私の住むアレジアという地区は、家事担当の私にとって東京並みの便利さに嬉し泣きが止まらない。まず、駅の付近には午後22時頃まで営業しているスーパーが数件ある。日曜日だって午前中なら商店街も営業中。パリはノルマンディーにも近いから魚屋さんが多く、またとても新鮮。ちょっと高いのが気になるけれども、でもお刺身もどきの料理を久々に作る楽しみが出来た。またここは、「パリ荻窪」とでも呼びたいモンパルナスまで徒歩で20分程度だから、ちょっとしたお洒落な買い物にも難なく出来る。
こちらのスーパーに入って何度か軽い、嬉しい衝撃を味わった。一般的なスーパーに「生しいたけ」や「もやし」が普通に野菜売り場に、量り売りで、当たり前のごとく並んでいるではないか。ディジョンなら中華食材の店にちょっと高い袋入りもやしがあるのみ。さすが都会だな、アジア人がもちろん多く住んでいるだけでなく、その食材もこちらの生活に融合している事を確認。ちょっと迷惑な話だと思ったのは「渋柿」が売っている事。日本なら「渋柿」は干し柿となって美味しく食べれるのに、こちらでは「生」。フランスなら「渋味」でも美味しいのかなと思い試しに1個買ってみた。食べたその瞬間は「ちょっと口元に渋みが残る」と感じたけどその程度だろうと思い外出。散歩の途中で急に身体に変化が。映画館に入り映画を見ていたら体が熱くなり脂汗に催す吐き気。トイレでしばらく休憩。憔悴し切った身体を引きずるようにして帰宅、一晩熱にうなされて翌日には体力が回復。

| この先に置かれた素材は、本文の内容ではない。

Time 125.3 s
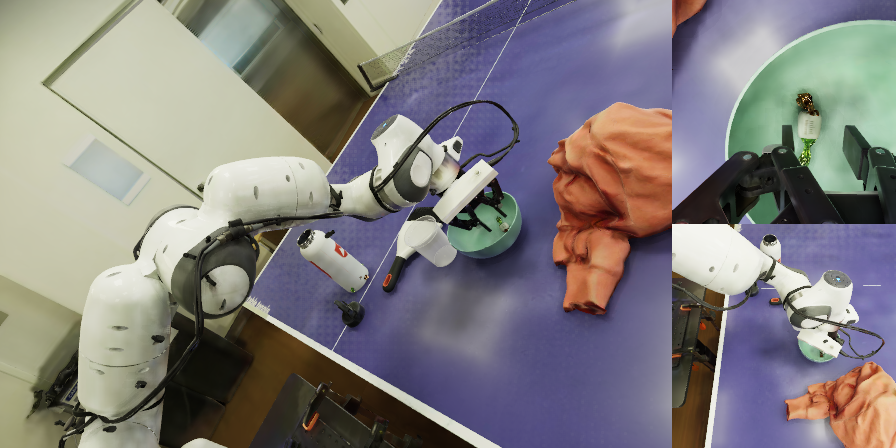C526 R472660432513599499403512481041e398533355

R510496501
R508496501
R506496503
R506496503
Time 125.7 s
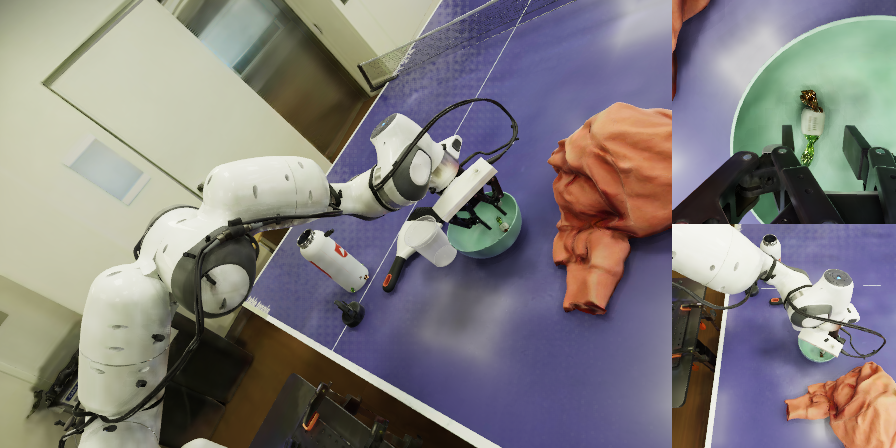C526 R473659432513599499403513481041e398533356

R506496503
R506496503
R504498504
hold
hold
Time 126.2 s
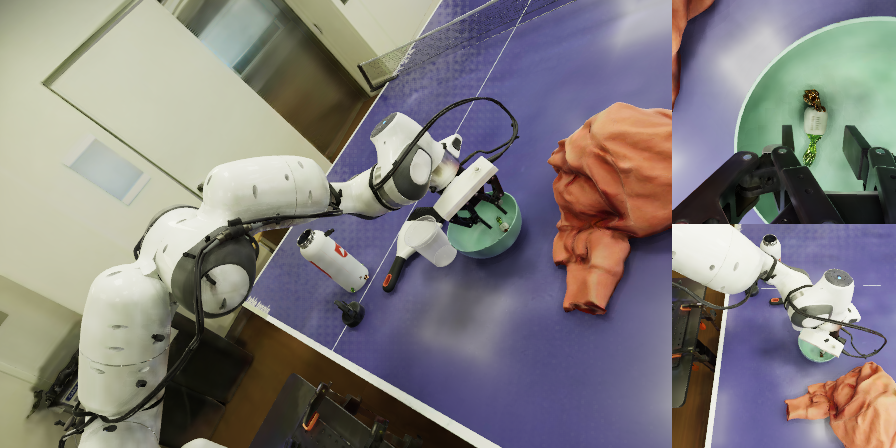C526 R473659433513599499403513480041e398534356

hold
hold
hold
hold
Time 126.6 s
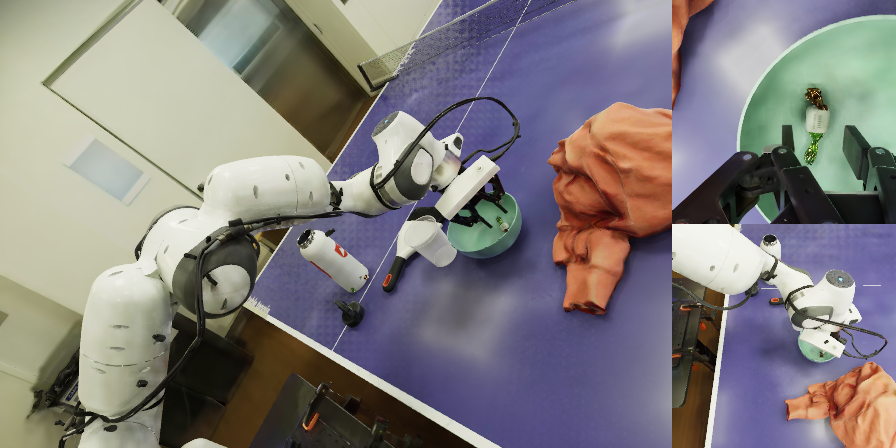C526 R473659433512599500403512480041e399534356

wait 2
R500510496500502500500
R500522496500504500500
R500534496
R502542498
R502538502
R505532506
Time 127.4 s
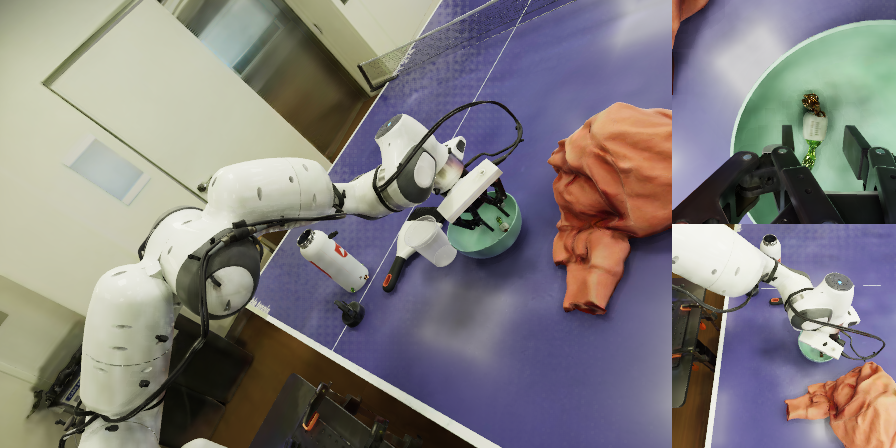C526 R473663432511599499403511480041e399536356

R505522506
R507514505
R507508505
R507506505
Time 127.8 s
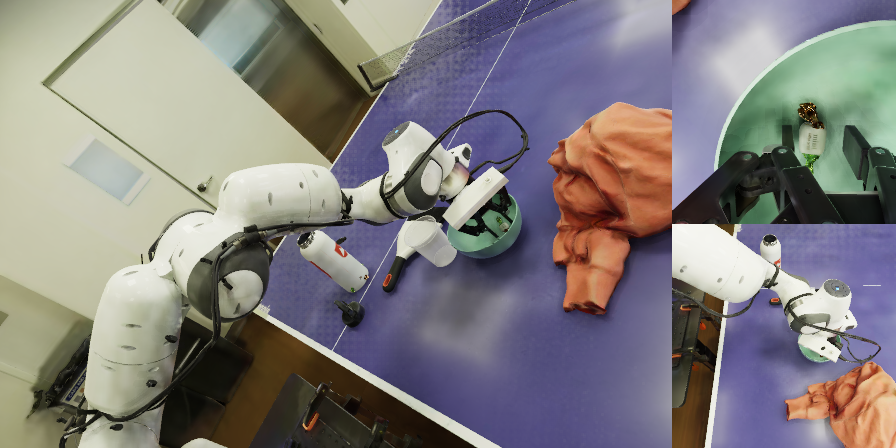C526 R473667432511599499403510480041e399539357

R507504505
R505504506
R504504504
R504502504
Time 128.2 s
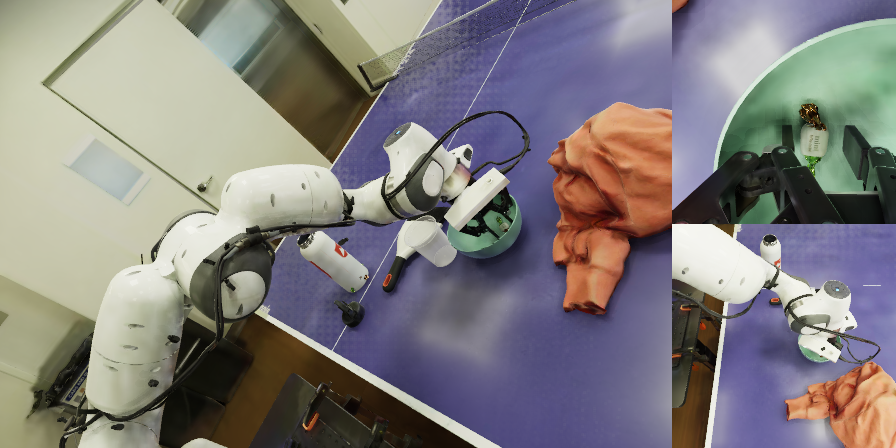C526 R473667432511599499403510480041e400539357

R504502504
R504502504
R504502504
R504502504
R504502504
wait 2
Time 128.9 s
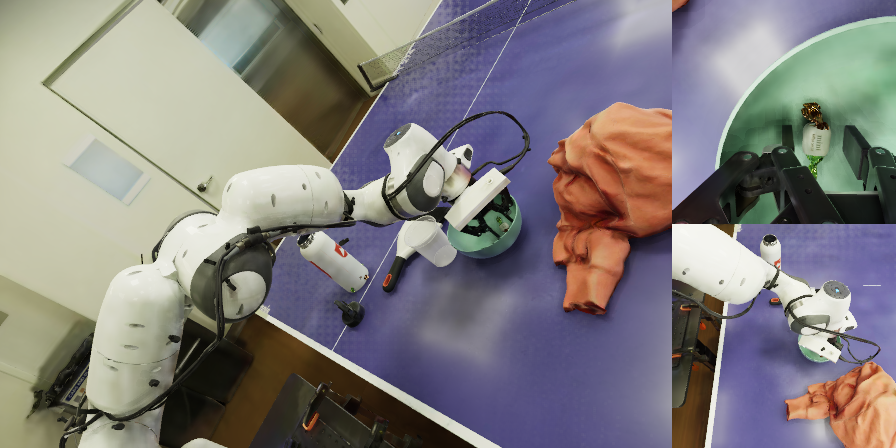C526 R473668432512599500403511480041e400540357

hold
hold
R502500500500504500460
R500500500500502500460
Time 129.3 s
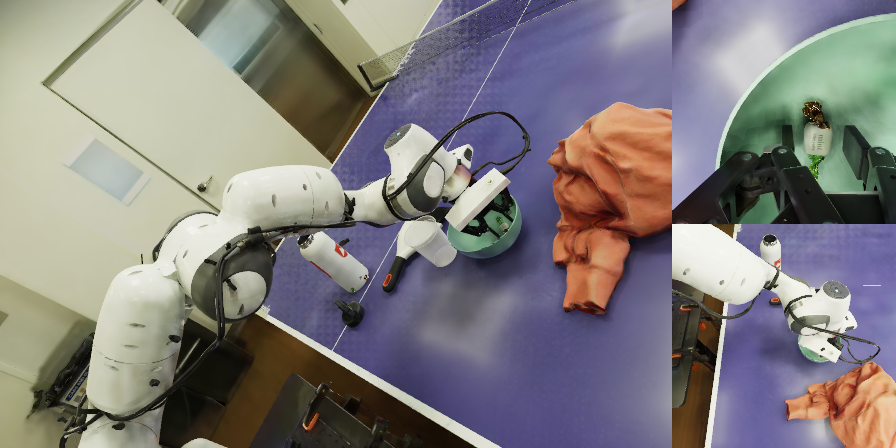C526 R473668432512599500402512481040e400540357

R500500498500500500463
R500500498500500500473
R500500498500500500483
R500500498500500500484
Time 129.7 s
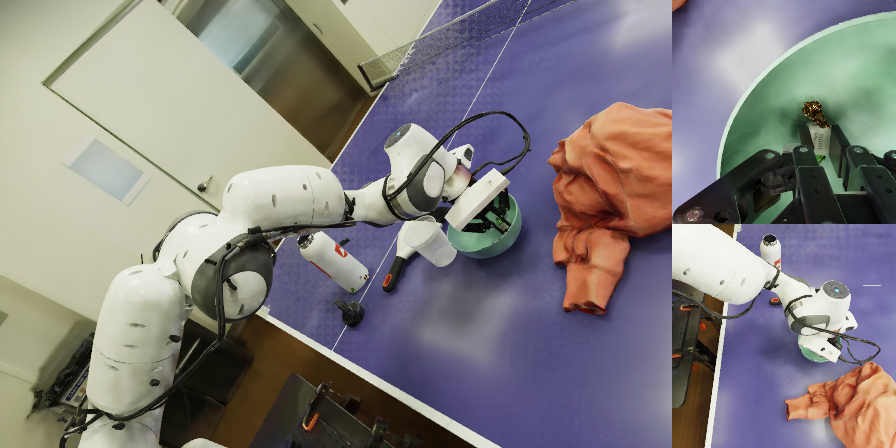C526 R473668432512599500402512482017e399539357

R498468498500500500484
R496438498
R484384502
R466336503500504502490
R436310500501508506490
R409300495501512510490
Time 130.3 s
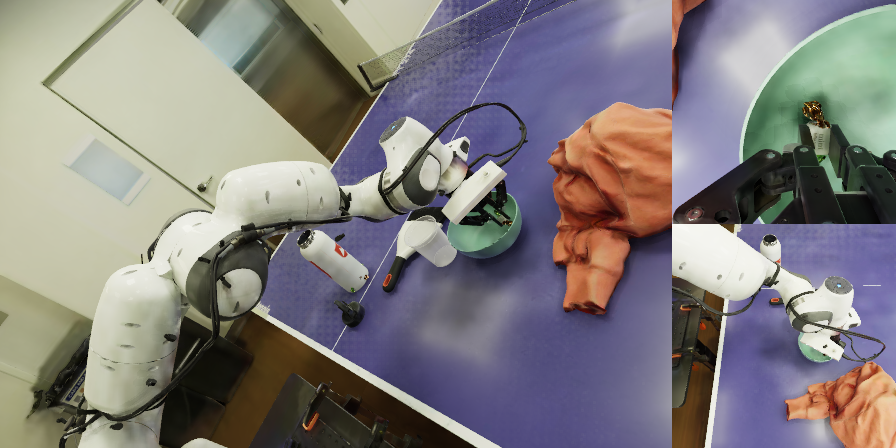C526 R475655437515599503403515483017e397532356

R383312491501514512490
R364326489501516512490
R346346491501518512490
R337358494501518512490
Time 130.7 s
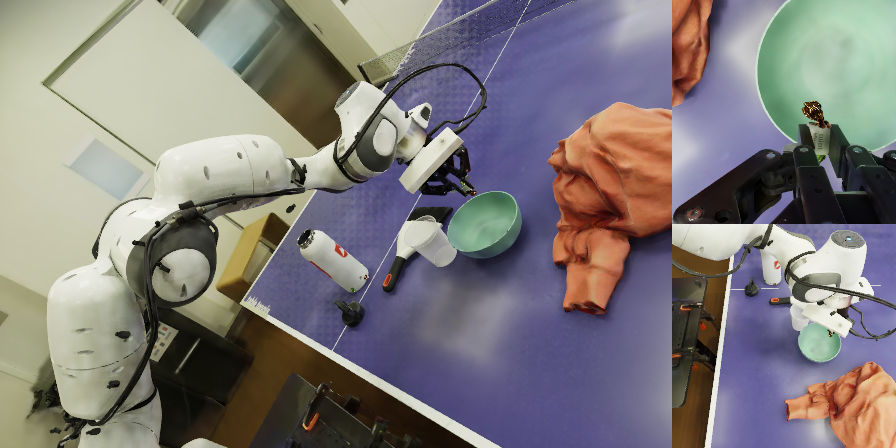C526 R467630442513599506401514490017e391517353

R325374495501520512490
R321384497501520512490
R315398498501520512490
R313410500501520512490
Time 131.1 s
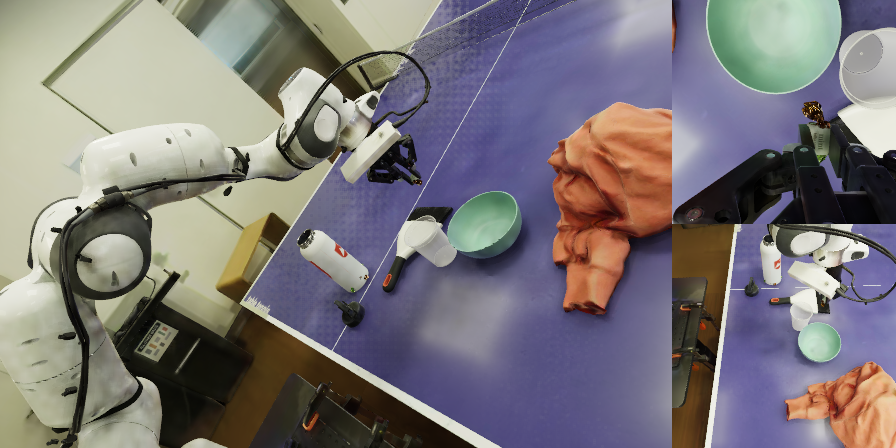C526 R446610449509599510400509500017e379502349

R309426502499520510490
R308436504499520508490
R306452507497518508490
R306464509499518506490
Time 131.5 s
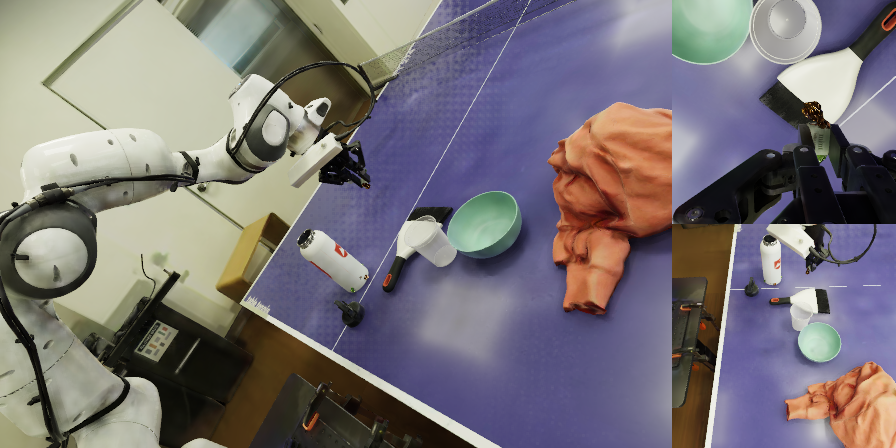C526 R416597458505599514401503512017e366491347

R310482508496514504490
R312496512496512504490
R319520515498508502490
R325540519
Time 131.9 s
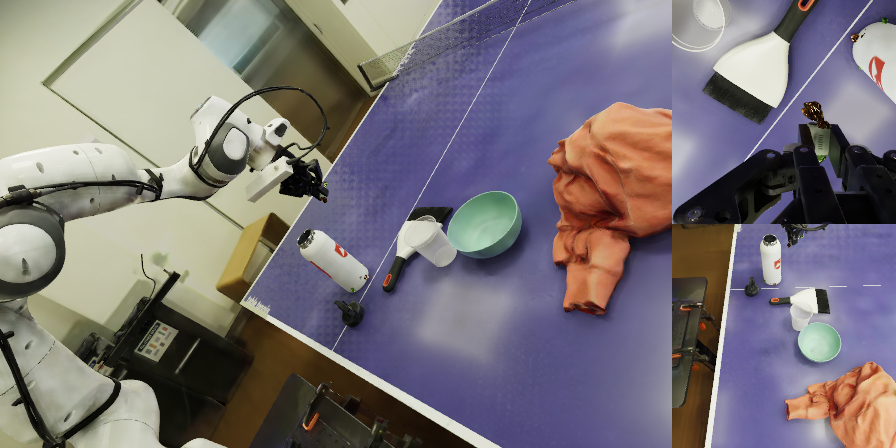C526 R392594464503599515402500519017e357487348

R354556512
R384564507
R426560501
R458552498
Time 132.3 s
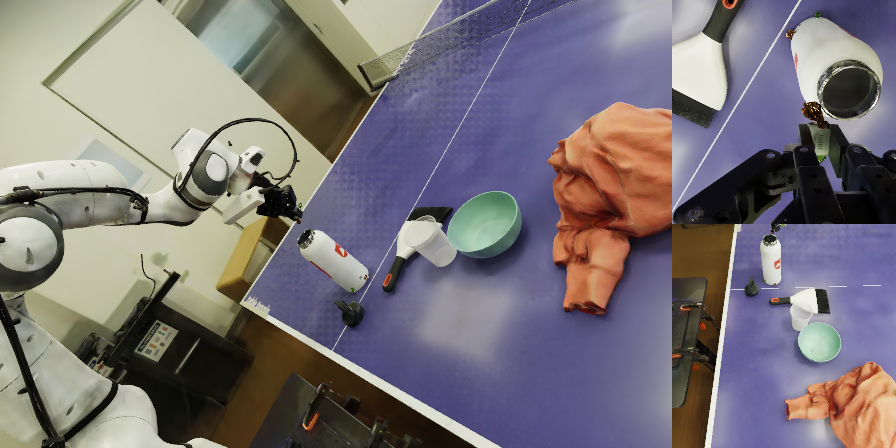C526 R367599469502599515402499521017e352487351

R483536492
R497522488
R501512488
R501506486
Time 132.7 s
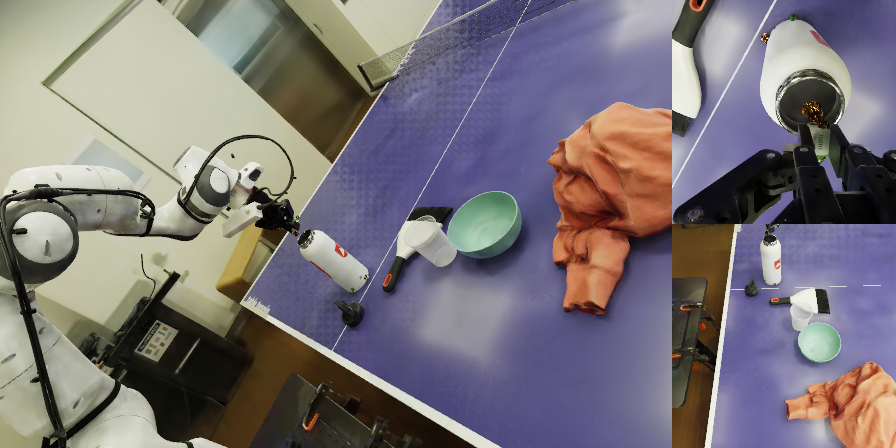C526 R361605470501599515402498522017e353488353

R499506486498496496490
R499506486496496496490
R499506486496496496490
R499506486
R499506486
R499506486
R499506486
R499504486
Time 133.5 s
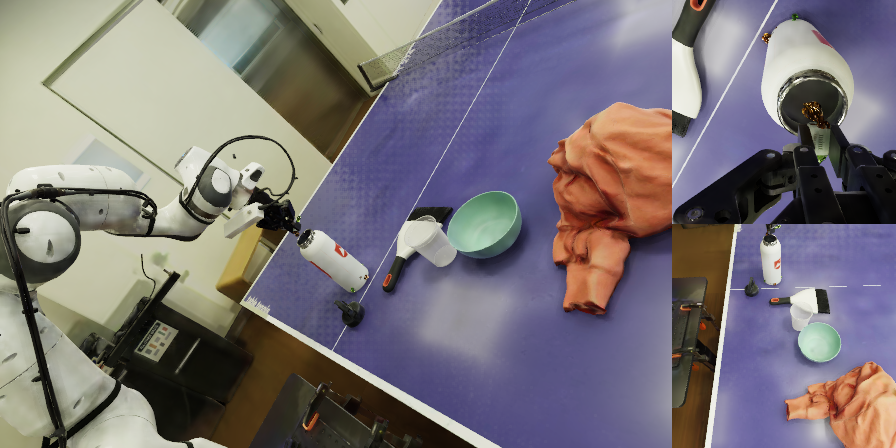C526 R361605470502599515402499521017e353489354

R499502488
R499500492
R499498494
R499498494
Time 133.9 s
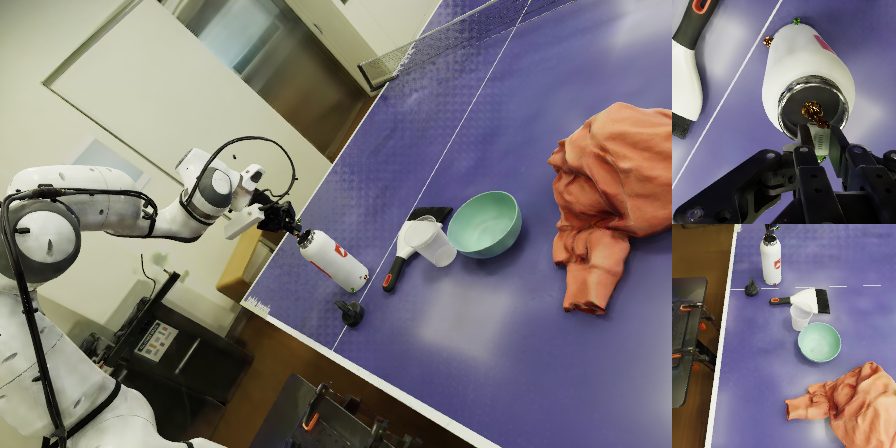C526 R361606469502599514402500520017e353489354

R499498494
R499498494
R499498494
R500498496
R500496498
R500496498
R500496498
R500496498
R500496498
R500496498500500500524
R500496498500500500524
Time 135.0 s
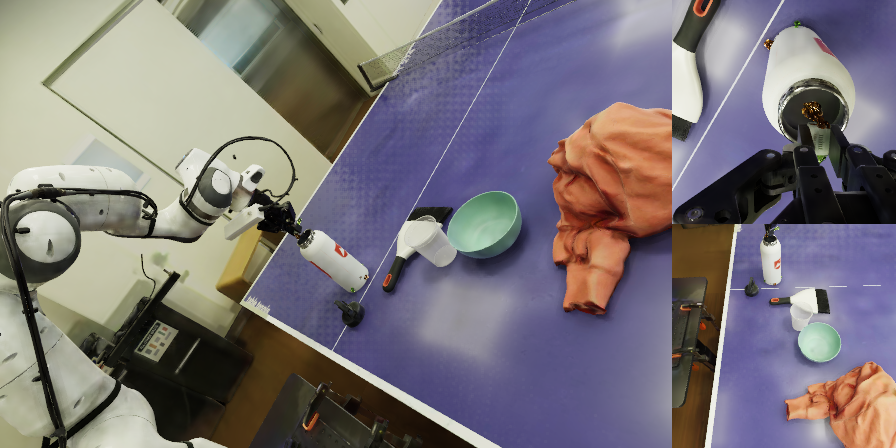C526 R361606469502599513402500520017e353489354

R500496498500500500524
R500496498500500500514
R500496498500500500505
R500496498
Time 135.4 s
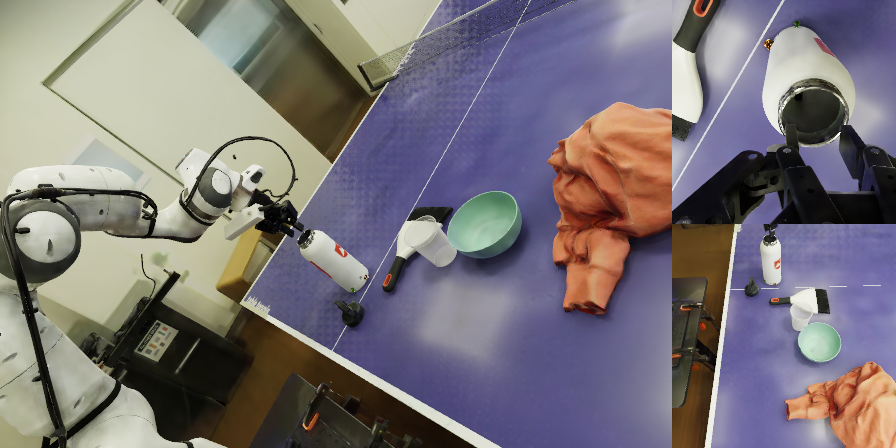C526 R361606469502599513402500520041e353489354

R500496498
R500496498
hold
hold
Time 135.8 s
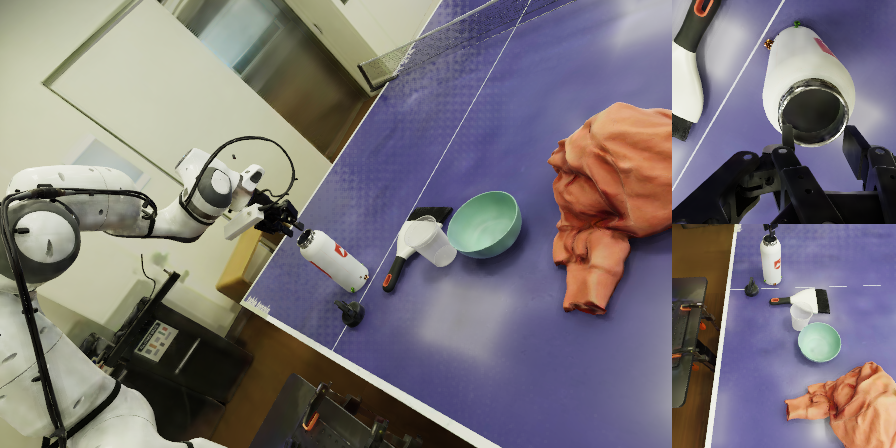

いやーこの渋柿を食べる仏人の度胸と体力にあっぱれ!
スーパー「ED」は食品中心のディスカウントストア。豊富な品揃えではないけれどでも安い。オリジナルブランドが中心で高品質とは言えないけれど日常の食生活を支えるには十分。グルメで食いしん坊の私は、パリの高級食材店とディスカウント店の2間ををやじろうべいの如く往来しながら都会での食生活を満喫中。